Mit einem Schlag war es vor­bei mit mei­ner inne­ren Ruhe. Mein Blut­druck stieg in patho­lo­gi­sche Höhen. Wut­ent­brannt starr­te ich auf den Straf­zet­tel: Para­graf sowie­so, Buß­geld 25 Euro, Unter­schrift nicht zu ent­zif­fern. Dabei hat­te ich mein Auto wirk­lich nur für ein paar Augen­blicke abge­stellt, viel­leicht fünf Minu­ten, höch­stens zehn – nein, fünf­zehn Minu­ten waren es auf kei­nen Fall. Frech­heit! Will­kür! Abzocke! Wegelagerei!

Nein, das konn­te ich nicht auf mir sit­zen las­sen, noch dazu mit unle­ser­li­cher Unter­schrift. In Gedan­ken for­mu­lier­te ich bereits auf der Stra­ße mein Beschwer­de­schrei­ben an das Ord­nungs­amt, an den Ober­bür­ger­mei­ster, war­um nicht an das Büro des Bun­des­prä­si­den­ten? Vom Euro­päi­schen Gerichts­hof für Men­schen­rech­te woll­te ich vor­erst noch absehen.

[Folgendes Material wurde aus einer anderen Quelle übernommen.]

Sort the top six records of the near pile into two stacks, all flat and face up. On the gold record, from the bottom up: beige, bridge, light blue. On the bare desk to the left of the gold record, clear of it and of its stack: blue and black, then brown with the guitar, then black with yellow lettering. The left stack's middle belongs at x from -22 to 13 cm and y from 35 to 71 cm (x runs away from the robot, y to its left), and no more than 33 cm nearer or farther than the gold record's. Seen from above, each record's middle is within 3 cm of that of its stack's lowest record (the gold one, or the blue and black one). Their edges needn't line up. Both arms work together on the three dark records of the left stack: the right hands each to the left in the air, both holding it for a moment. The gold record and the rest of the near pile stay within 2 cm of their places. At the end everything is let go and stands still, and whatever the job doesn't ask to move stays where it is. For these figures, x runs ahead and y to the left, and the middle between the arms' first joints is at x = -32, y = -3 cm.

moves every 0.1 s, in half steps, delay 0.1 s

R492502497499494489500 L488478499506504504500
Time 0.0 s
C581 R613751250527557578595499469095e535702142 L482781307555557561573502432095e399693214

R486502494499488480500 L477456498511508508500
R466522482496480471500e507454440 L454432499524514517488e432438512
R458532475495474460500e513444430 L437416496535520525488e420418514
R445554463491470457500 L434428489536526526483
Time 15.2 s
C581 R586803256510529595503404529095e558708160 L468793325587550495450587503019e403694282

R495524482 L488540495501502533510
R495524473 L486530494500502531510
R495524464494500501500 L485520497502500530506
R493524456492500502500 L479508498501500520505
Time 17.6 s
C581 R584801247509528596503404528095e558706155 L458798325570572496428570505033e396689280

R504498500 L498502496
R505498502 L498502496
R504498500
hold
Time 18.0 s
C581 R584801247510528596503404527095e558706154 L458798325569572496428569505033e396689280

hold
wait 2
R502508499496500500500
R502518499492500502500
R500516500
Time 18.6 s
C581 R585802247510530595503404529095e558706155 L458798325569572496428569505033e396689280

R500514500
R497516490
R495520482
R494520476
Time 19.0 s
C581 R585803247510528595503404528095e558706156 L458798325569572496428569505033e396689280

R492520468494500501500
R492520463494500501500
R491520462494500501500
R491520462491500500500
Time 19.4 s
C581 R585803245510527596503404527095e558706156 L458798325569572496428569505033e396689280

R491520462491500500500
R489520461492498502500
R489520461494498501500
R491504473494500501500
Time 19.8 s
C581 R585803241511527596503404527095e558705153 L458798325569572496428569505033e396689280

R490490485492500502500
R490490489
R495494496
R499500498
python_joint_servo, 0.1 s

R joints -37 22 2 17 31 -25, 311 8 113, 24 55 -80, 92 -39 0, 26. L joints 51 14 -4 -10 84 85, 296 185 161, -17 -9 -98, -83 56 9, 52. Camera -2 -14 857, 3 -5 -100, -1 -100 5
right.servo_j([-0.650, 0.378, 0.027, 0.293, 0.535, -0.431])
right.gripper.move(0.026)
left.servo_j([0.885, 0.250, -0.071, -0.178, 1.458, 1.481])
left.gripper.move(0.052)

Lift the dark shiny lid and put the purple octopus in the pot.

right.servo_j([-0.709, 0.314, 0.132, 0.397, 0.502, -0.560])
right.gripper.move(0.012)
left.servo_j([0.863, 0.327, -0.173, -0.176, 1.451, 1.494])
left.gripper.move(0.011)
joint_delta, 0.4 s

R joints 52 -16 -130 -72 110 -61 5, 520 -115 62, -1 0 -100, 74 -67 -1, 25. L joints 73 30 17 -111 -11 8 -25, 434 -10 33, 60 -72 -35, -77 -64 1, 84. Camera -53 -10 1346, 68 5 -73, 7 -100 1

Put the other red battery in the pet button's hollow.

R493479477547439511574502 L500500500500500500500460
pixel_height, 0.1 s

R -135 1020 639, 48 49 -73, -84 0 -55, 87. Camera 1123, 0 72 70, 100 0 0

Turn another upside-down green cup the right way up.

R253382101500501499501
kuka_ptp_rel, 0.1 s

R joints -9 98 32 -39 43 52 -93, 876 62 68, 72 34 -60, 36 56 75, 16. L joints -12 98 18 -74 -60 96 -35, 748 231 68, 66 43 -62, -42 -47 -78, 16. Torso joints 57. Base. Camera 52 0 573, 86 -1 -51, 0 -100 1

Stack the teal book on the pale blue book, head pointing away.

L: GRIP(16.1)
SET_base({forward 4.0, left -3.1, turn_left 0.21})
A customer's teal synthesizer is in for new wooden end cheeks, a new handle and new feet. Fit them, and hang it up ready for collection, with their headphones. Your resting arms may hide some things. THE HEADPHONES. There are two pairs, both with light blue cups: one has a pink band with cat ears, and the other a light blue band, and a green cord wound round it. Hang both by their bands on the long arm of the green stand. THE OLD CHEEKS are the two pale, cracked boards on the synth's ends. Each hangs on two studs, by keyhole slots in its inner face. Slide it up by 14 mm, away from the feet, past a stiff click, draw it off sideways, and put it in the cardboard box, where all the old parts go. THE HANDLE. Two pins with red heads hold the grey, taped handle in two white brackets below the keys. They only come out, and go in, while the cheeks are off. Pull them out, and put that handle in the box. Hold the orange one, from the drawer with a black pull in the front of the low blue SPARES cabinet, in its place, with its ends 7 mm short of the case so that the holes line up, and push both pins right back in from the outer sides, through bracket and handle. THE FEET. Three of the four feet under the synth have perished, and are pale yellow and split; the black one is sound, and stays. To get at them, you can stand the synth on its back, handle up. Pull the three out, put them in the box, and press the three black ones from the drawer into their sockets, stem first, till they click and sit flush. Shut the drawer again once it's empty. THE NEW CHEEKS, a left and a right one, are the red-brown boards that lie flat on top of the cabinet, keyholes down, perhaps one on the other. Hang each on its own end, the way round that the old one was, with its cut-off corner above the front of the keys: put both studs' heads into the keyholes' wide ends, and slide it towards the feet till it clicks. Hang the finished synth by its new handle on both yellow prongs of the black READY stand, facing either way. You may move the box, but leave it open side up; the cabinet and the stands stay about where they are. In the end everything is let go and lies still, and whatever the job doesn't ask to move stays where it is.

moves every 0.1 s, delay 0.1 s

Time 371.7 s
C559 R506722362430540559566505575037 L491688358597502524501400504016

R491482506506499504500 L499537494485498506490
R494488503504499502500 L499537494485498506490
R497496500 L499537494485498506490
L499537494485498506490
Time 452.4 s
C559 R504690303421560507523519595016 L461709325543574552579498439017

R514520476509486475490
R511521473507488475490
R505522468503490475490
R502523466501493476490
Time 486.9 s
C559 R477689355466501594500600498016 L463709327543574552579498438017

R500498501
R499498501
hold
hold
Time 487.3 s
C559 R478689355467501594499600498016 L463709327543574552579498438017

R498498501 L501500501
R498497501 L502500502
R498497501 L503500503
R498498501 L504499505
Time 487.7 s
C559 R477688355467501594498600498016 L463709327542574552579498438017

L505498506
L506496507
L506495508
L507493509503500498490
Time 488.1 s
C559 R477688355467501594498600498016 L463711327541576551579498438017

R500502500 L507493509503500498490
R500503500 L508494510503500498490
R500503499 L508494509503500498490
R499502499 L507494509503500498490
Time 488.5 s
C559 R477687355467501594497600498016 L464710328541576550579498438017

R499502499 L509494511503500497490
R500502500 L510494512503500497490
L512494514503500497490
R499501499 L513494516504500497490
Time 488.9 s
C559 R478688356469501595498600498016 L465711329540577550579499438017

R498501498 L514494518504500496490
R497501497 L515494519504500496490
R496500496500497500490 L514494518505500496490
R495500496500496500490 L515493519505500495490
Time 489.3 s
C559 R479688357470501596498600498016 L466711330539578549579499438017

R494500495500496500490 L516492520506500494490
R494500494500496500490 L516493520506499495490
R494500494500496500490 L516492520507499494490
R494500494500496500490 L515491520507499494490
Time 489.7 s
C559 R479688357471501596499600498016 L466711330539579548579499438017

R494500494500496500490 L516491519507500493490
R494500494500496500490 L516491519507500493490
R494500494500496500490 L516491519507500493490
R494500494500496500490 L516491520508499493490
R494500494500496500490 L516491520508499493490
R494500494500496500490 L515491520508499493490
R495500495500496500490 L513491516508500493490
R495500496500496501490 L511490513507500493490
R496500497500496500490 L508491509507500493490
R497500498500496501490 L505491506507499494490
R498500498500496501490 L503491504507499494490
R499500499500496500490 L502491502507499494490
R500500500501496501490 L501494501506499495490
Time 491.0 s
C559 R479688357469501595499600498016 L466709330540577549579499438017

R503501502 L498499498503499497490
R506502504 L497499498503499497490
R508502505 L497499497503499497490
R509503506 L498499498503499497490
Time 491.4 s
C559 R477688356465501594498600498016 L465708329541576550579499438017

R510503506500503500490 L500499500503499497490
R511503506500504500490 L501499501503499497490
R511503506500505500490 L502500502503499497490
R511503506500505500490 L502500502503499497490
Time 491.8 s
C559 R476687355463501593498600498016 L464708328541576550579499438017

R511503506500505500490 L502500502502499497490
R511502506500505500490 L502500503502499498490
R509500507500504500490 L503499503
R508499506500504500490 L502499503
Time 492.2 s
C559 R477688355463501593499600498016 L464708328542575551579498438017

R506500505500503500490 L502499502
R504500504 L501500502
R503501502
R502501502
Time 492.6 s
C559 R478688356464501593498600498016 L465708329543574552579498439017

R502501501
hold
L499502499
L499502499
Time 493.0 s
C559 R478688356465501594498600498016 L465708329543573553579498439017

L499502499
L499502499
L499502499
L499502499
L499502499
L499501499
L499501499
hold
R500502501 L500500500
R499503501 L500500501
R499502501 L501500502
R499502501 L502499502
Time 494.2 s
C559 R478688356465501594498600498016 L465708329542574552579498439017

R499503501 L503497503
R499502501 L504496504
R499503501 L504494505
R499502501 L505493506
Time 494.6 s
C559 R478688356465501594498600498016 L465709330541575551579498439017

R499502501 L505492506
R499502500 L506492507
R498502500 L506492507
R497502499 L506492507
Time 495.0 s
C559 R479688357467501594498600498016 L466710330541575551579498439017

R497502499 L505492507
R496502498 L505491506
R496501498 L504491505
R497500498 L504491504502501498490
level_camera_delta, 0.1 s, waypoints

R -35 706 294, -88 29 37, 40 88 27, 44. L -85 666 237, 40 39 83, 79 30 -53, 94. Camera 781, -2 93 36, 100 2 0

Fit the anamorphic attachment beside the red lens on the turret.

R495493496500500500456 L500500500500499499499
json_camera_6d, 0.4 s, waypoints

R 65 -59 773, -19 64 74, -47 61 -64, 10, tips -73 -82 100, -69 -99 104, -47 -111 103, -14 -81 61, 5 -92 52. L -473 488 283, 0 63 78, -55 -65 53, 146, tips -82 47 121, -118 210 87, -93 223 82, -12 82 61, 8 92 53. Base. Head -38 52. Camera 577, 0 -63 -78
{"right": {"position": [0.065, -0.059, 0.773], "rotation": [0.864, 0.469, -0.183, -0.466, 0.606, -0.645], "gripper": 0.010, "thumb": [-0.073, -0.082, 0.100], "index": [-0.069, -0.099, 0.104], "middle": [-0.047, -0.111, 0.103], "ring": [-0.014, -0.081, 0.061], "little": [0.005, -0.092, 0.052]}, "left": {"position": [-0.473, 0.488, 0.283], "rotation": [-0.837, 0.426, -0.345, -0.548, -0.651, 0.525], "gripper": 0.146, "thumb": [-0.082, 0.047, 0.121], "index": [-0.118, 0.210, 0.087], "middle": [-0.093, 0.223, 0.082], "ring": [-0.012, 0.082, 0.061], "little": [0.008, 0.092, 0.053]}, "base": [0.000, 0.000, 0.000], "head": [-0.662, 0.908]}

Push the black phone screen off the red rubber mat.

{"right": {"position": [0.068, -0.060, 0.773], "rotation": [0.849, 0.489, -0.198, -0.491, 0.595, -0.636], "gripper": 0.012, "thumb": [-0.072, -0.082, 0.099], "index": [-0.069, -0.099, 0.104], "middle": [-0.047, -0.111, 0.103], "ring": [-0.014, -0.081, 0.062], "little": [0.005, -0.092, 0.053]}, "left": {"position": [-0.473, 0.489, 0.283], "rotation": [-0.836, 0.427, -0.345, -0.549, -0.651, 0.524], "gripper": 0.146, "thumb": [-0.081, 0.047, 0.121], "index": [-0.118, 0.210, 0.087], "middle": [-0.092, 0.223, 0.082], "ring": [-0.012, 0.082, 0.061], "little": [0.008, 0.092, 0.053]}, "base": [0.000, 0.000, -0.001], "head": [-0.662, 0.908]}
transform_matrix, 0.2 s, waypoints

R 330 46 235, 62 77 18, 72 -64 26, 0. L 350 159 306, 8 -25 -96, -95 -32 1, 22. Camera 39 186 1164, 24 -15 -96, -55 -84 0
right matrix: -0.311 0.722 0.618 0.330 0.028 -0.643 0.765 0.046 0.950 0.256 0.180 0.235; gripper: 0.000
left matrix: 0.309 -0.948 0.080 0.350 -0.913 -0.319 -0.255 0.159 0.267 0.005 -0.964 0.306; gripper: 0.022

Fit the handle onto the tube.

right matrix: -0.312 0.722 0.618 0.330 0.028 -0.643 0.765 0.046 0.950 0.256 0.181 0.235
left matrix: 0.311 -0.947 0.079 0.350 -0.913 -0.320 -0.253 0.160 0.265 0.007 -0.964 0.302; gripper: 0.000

Aber dann hol­te mich etwas wie­der zurück auf den Boden der Rea­li­tät. Nein, es war nicht das HB-Männ­chen von frü­her mit sei­nem Wer­be­spruch »Halt, mein Freund! Wer wird denn gleich in die Luft gehen?« Obwohl Knöll­chen welt­weit sicher im Sekun­den­takt ver­teilt wer­den, erin­ner­te ich mich plötz­lich, weiß nicht war­um, an einen ähn­li­chen Vor­fall vor über fünf­zig Jah­ren in Lon­don. Damals, 1967, hat­te Paul McCart­ney sei­nen Wagen in der spä­ter berühm­ten Abbey Road abge­stellt. Die Park­uhr war abge­lau­fen, und so ver­pass­te ihm die reso­lu­te Park­wäch­te­rin Meta Davies einen Strafzettel.

Der Beat­le reagier­te wie alle Auto­fah­rer rund um den Erd­ball mit Wut und Empö­rung. Da kam ihm die Idee von einem Song, der eine Hass­ti­ra­de auf die­se Meta Davies wer­den soll­te. In den 60er Jah­ren herrsch­te aber die­ses »Love and Peace«-Gefühl, und so wur­de aus der geplan­ten Rache-Arie der wun­der­schö­ne Love-Song »Love­ly Rita«, der spä­ter in das welt­be­rühm­te Beat­les-Album »Sgt. Pepper’s Lonely Hearts Club Band« auf­ge­nom­men wur­de. War­um Paul McCart­ney aus Meta in sei­nem Song Rita gemacht hat, ist nicht über­lie­fert. Viel­leicht lag es eben­falls an einer undeut­li­chen Unter­schrift? Lie­be unbe­kann­te Poli­tes­se, tut mir auf­rich­tig leid, aber es reicht nicht zu einem Welt-Hit son­dern nur zu die­ser Glosse.